May is strawberry time in the Dordogne which prides itself on producing the first, and best, strawberries in all of France. Sadly the May weather has not been at all propitious for this delicious fruit, temperatures way below seasonal averages – or at least below memories of temperatures in previous months of May.
The earliest strawberry is usually the 'Gariguette' a long, narrow pointy fruit which is supposed to have the best flavour. This is then followed by the 'Clery' which is larger and rounder. In fact, I think the strawberries have been getting larger over the past few years to the detriment of their flavour. I would serve individual bowls of, say, Gariguettes, with cream and sugar – to be eaten with a teaspoon. Now I find I am having to slice the fruit to get it on the teaspoon!
So different from the little wild strawberries in the woods, rarer and rarer.
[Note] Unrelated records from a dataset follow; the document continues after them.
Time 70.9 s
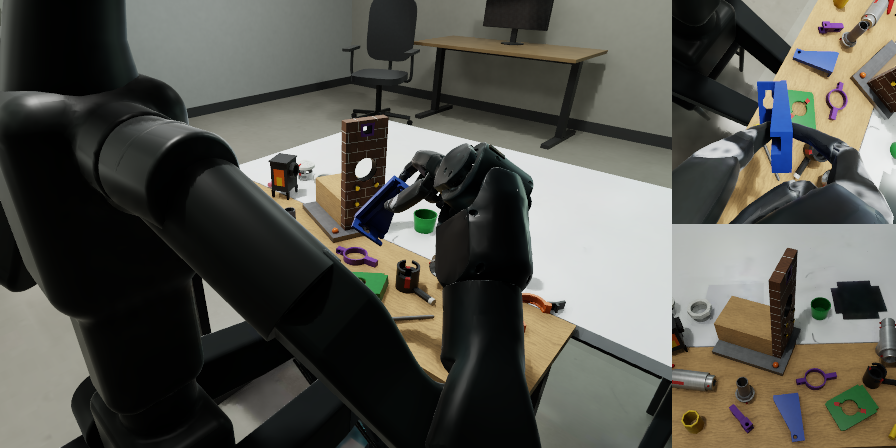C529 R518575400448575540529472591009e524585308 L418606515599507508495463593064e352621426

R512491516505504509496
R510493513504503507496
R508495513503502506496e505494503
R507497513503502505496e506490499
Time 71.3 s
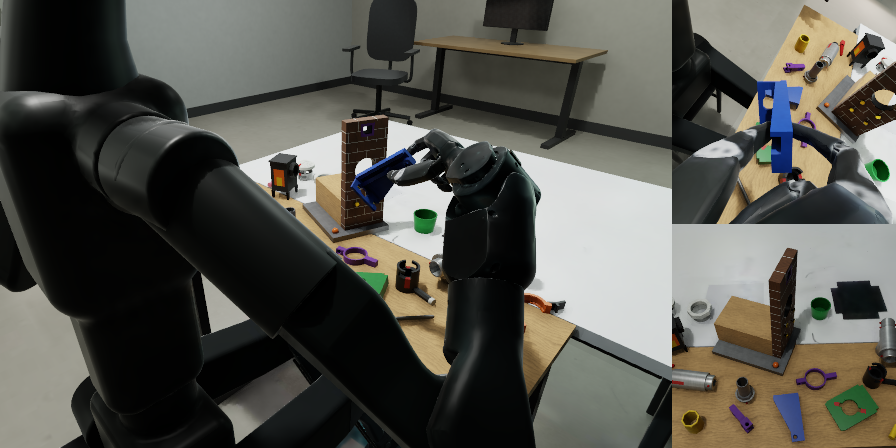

Shortly after having purchased La Chaise, and 'sold' a number of large oak trees to the local saw mill, we had a mega harvest of wild strawberries. The little plants profited from the sudden light. JP picked 4 kg – yes, four kilos – which we ate with four friends in one greedy evening. We have never had so many since.
At the moment the strawberries cost about 3.50€ for a barquette of 250 grammes and greed makes one forget the price. For the moment, only quality fruit is on offer but very soon certain quantities of sub-standard fruits will be offered pour la confiture. Making strawberry jam is not easy as the fruit tends to collapse when cooked, has virtually no pectine to help it to 'jell' so many lemons, or sugars with added pectine, have to be used. But it does look so pretty in its pots....
However, the genuinely providential Dordogne housewife, the one who despises most commerçants, is busy making her own aperitif liqueurs, namely
vin de noyer, vin de pecher, vin de cerisier, depending on which is the favourite in her household. These have to be made in the month of May with the very young leaves of the relevant trees. The walnut leaves must be barely unfurled, the peach leaves picked before the 'cloque' has attacked them, and the cherry leaves before the green fruits are visible.
The recipe is the same in each case: first acquire some decent, farm made – most likely illegally distilled – eau de vie that is at least 40 degrees proof. Then a collection of 1.5 litre bottles, shape and colour indifferent. Another collection of 75 cl bottles of attractive shape and dark colour. Into the first put a good handful of washed, dried, leaves, a wine glass of white crystal sugar and a wine glass of eau de vie. Add a bottle of good red Bergerac from your cellar. Put in a dark place and wait. After about a week – you must wait at least that long – filter the resulting mixture and bottle in the interesting bottles. Cork and put away until the summer.
I insist, leave it to mature until the first summer visitors. Then you can produce it, in sherry like quantities and glasses, murmuring - a little something I made myself. Guests will be very impressed, fall over with appreciation – or the
alcohol content of your home made drink.